Mysterious Object at Noon (Apichatpong Weerasethakul, 2000)

Conceived and edited by Apichatpong Weerasethakul
Cinematography: Plasong Klimborron, Sayombhu Mukdeeprom

We tell stories to try to find meaning in what our senses provide us from the bewilderment of force and matter in which we exist. Stories become myths which become religions which eventually become science, our only bulwark of knowledge. Even when we sleep, our dreams are stories crafted out of the incessant neural storm. So it's not surprising that we love stories so much that we spend much of our lives telling them and hearing them. The story around which Apichatpong Weerasethakul's Mysterious Object at Noon whirls is begun by a traumatized young woman, who has just told her own story of being sold into servitude by her own father. Prompted to tell another story, one that she has heard or read, she speaks of a boy who can't walk, so he's tutored by a young woman. One day, she excuses herself from the lesson to go to the bathroom, and when she doesn't return soon, the boy rolls his wheelchair to another room where he finds the teacher unconscious. As he tries to move her to a bed, a mysterious object rolls out from her skirts. And there the young woman's story stops, only to be continued across the country of Thailand by a number of willing narrators prompted by the director and his crew. In the various elaborations on the premise, the teacher receives a name, "Dogfahr."* The object transforms itself into a boy, but one with shape-shifting powers, so he also takes the form of the teacher herself, leading to a confrontation between Dogfahr and her doppelgänger. Some narrators attempt to provide a backstory for the disabled boy: He survived a plane crash during the war that killed his parents. The story takes on political and social overtones, as well as being colored by movies and TV shows.
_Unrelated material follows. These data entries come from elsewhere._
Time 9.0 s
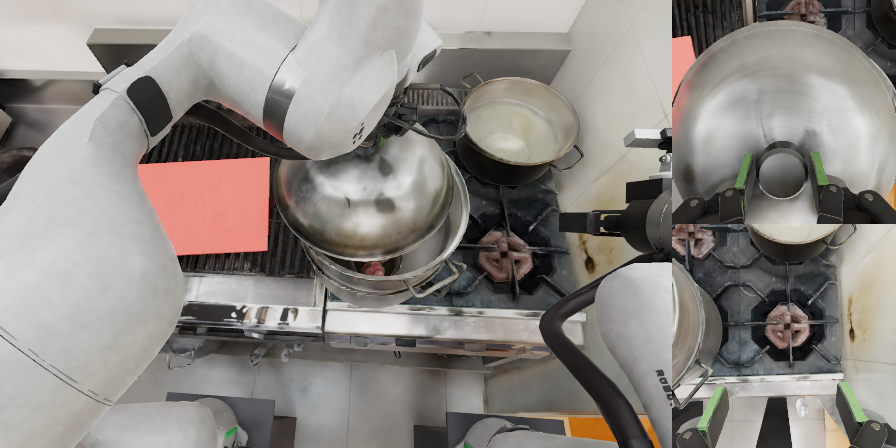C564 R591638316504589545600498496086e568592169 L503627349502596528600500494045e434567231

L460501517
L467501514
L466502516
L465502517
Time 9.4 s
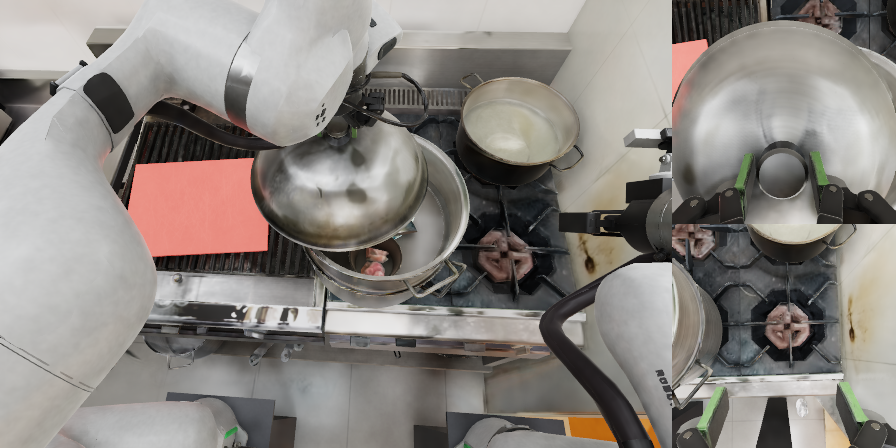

The narrators range from villagers to a traveling troupe of players to a group of eager schoolchildren, as well as the filmmaker himself, who tries to convert these stories into a movie. The result is a fascinating mélange of fable and fact, of the imagination and the literal reality of Thailand as seen through Weerasethakul's camera eye. It's a hypernarrative: a story about telling stories.

*That transliteration appears in the subtitles, but it's often seen as "Dokfa" in sources that attempt to translate the film's original title, "Dokfa in the Devil's Hand."